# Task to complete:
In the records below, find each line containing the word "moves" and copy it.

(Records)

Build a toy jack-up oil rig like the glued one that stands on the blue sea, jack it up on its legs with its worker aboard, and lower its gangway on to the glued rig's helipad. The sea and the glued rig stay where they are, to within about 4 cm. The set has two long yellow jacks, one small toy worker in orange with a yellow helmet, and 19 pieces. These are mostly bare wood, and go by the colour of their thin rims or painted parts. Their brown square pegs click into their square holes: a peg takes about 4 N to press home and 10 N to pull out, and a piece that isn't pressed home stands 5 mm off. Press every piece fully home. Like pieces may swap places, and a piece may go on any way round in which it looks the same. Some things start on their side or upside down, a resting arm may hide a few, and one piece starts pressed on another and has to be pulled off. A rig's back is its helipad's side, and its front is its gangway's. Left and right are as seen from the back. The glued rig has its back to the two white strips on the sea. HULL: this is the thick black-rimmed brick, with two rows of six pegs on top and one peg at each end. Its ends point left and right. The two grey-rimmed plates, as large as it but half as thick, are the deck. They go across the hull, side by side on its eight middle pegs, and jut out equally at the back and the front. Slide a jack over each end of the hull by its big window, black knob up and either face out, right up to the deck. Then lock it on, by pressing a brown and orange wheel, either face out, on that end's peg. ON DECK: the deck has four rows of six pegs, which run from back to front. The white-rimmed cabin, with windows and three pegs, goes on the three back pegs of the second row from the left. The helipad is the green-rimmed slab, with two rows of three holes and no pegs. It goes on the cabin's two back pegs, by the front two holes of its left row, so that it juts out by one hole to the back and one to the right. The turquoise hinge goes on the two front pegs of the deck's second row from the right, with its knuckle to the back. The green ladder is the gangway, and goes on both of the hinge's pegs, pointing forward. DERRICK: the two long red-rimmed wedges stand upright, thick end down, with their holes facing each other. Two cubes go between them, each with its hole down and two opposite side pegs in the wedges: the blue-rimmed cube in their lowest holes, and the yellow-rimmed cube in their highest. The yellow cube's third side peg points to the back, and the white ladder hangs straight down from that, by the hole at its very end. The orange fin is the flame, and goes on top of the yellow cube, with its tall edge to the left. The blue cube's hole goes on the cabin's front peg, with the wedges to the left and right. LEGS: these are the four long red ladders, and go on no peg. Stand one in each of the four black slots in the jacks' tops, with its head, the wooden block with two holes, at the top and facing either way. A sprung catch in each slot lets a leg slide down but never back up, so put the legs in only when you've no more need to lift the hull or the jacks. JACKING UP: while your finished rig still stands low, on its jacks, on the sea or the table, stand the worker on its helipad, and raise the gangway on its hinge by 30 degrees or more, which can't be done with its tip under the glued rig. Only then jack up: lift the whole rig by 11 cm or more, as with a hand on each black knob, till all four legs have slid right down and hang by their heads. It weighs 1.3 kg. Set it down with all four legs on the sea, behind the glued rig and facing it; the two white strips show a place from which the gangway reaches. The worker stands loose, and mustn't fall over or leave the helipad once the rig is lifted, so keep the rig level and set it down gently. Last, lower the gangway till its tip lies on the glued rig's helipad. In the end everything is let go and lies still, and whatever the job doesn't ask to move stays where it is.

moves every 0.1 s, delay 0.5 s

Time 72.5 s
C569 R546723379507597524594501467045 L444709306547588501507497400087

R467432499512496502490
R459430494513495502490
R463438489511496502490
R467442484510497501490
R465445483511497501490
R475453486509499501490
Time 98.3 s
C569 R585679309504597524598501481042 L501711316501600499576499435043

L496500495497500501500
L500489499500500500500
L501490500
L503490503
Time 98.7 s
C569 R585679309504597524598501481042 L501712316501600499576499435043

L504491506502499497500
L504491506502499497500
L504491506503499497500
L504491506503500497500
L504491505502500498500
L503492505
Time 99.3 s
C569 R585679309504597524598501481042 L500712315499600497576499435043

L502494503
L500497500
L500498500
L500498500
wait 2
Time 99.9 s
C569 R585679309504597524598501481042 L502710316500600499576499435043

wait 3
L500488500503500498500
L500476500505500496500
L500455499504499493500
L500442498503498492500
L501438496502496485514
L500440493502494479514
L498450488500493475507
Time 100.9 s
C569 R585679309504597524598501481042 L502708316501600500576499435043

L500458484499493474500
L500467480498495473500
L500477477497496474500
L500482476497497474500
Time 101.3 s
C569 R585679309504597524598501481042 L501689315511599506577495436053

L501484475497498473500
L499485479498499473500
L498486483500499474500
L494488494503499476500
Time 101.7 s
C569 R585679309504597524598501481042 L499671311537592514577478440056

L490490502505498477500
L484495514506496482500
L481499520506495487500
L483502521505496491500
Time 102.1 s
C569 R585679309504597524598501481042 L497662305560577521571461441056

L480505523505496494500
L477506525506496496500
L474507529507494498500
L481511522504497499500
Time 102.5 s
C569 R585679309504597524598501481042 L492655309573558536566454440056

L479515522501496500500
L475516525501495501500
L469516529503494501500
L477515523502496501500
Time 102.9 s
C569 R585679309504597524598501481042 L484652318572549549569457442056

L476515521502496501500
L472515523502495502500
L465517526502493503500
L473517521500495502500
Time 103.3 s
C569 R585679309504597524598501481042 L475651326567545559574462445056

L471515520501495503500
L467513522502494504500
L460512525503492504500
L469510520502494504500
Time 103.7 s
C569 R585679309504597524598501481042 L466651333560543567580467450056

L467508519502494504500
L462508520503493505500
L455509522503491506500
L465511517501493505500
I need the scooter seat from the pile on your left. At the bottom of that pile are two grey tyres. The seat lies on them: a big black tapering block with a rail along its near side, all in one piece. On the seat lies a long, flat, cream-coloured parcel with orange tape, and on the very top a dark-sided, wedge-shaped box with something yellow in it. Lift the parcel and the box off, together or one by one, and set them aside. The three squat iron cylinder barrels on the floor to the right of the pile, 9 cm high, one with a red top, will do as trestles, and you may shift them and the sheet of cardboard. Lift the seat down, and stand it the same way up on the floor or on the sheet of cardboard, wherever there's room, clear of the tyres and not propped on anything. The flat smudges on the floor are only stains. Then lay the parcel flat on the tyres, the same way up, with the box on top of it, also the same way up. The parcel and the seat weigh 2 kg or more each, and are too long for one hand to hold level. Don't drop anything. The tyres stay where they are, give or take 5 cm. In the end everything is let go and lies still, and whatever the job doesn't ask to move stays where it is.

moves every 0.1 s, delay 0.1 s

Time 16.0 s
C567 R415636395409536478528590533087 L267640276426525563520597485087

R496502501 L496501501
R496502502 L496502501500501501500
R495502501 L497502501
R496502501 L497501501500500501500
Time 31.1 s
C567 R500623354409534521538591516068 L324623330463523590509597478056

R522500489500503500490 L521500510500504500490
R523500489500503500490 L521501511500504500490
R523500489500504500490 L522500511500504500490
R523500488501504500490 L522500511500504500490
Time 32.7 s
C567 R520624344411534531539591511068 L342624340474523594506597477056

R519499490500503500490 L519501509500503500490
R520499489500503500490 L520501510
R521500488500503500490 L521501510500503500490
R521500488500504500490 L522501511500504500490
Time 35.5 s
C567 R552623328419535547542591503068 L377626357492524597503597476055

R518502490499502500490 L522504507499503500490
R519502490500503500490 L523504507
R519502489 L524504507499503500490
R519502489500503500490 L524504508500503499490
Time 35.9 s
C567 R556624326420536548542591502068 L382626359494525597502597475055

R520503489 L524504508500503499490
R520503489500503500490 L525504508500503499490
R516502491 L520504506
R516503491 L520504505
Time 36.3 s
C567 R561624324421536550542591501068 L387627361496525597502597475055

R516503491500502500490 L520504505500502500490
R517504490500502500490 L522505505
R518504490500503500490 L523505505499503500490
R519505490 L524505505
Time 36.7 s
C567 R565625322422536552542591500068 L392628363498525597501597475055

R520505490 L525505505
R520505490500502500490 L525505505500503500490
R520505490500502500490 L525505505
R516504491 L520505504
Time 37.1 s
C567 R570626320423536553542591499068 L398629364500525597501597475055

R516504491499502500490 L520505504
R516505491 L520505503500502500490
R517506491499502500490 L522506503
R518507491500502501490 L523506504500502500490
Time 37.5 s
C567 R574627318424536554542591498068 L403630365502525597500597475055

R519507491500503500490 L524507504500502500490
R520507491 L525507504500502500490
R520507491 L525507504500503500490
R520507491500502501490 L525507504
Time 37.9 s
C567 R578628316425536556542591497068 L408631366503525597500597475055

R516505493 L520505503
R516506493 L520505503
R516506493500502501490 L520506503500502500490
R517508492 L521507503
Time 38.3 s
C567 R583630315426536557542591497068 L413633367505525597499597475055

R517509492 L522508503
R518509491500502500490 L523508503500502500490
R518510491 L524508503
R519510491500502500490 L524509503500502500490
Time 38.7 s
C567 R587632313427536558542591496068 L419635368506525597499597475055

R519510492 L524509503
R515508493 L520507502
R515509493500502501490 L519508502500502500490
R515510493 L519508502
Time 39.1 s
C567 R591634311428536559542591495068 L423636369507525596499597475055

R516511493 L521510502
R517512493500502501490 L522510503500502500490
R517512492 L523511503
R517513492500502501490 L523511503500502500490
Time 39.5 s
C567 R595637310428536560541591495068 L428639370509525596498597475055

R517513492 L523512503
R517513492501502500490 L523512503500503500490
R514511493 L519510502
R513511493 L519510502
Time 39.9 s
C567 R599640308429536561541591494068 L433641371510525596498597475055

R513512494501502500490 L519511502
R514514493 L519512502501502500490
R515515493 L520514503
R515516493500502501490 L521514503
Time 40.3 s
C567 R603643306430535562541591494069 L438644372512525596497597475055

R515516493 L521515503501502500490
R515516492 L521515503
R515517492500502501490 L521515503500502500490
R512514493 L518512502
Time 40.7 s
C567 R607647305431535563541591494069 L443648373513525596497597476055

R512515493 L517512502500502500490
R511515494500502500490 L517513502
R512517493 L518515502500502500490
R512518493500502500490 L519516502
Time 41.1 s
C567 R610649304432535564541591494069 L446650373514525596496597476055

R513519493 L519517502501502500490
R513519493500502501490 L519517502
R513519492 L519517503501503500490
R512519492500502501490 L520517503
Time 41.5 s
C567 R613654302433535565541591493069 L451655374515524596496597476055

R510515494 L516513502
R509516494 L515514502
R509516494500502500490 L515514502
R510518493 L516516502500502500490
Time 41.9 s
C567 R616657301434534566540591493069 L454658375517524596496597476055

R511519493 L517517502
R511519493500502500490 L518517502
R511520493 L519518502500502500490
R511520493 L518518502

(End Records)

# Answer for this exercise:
moves every 0.1 s, delay 0.5 s
moves every 0.1 s, delay 0.1 s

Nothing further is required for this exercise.